Issues #51-57 “Wylie Runs the Voodoo Down”

            From the first to the last page, 100 Bullets is unquestionably noir. A lot of people have preconceptions of just what “noir” really is. For some, the mere mention of the word will conjure wide-brimmed fedoras, rain-drenched trench-coats and slinky blondes… but those are just surface details. Some might even point to the heavy shadows and the sharp, German Expressionist angles, but again, that’s all just a matter of style. The truth is, noir isn’t even necessarily a genre in and of itself. It typically involves crime in some fashion, but it doesn’t necessarily have to be about cops and robbers or gangsters and molls.
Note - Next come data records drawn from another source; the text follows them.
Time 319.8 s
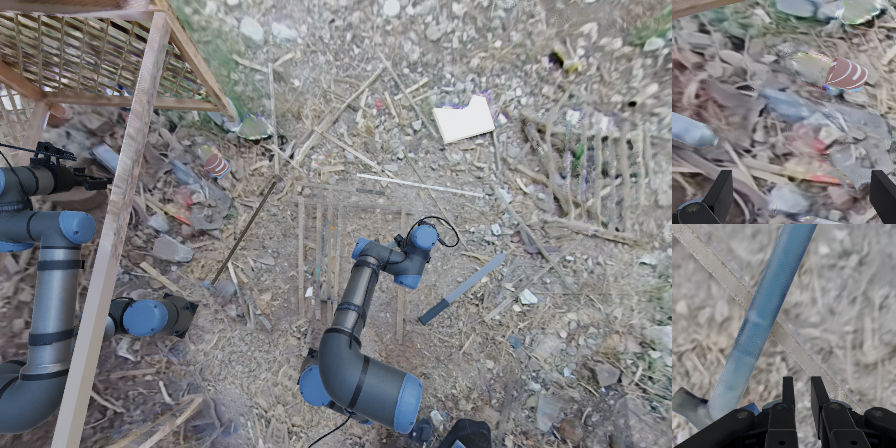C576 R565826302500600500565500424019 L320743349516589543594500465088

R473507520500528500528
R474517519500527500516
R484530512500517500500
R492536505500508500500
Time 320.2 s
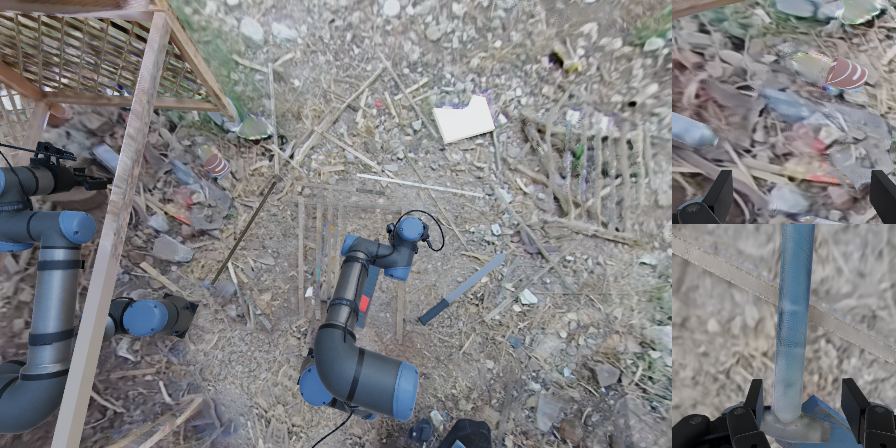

Noir is, at its core, an attitude. An outlook that takes a quick, paranoid glance at the world around it, and doesn’t like what it sees. Noir is about desperate men (and although it doesn’t always have to be chiefly about men, most of it tends to be - there’s this whole male emasculation thing going on throughout) in a cruel and unforgiving world, and whether or not they accept defeat with solemn melancholy or a white hot blast of rage. Because the hero never wins in noir. And if he does, it’s probably because he winds up not the hero, after all.
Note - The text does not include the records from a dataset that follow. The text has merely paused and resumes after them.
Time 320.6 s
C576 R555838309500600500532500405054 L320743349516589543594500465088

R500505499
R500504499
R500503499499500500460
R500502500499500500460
            The whole of 100 Bullets is a noir, but no single story within its framework is as noirish as “Wylie Runs the Voodoo Down”: seven pitch-perfect issues in a series that was already pretty close to that to begin with. Wylie Times’ debut story might have been lighter fare (for 100 Bullets, at least), but it’s this arc where we really get to dig into the nitty-gritty of Wylie’s character, and make no mistake: it does get nitty and gritty. We learn more of Wylie’s past as a Minuteman, and his tragic affair with Rose Madrid, the daughter of one of the Trust’s most powerful families. Led to believe that Shepherd was responsible for Rose’s death, Wylie heads down to New Orleans - home of the House Madrid - to settle a few scores from his previous life. Of course, there’s a little more to it than that, and what follows in the next seven issues is a tragedy of the highest order. A tragedy possibly best exemplified in "Gabe," aka Martin, a poor, little runt with an ugly mug but a beautiful ability to play the trumpet, and who finds himself trapped (quite literally) in Wylie's situation, all because Wylie is one of the few people he comes across who shows him kindness. That cuts to the heart of what noir truly is: much like the state of a recently broken-hearted lover, any sign of empathy or emotion will do nothing more than bring the world crashing down all around you.
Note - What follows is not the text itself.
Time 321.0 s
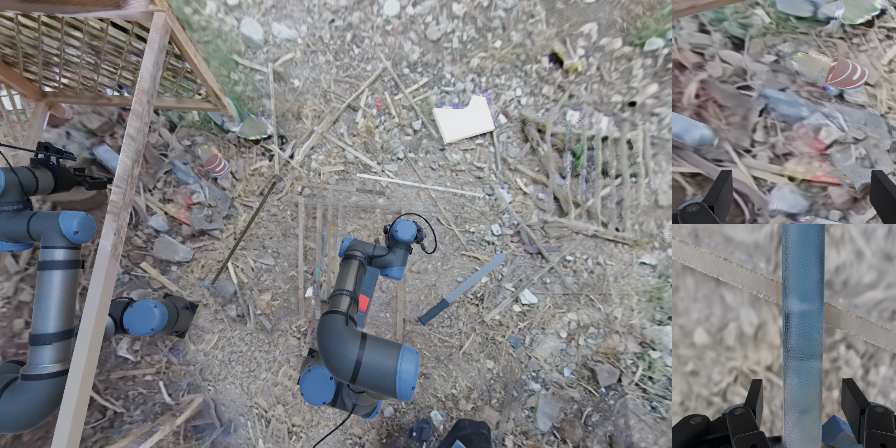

              Special mention must also be made of Patricia Mulvihil’s coloring. The comic book colorist is possibly the most thankless job, because if they’re doing their job right, you shouldn’t really notice, but Mulvihill captures the deep and thick atmosphere of New Orleans so perfectly, you might just break into a sweat while reading.  

Issue #58 “Coda Smoke”

            It’s with this issue, an epilogue to the previous arc, where we get our first major death. Shepherd’s the closest thing to a “Shining White Knight” that 100 Bullets has, so of course he’s the first of the main players to die, and in a way that no one (least of all Shepherd) could ever see coming. It turns out that the “Croatoa” code word that Graves has been using works on more than just former Minutemen, but also newly-trained ones as well, as an accidental use of the word causes Dizzy to pull out her gun and pop Shepherd right in his chest.  

            Was this Graves’ plan all along? Hard to say, but it certainly seems to throw a monkey wrench into whatever the larger scheme at play is, while also reminding us that Dizzy will probably wind up being the most tragic figure in a series of tragic figures, as she starts the dark and lonely path she’ll follow for the rest of the series here by unwittingly shooting her mentor.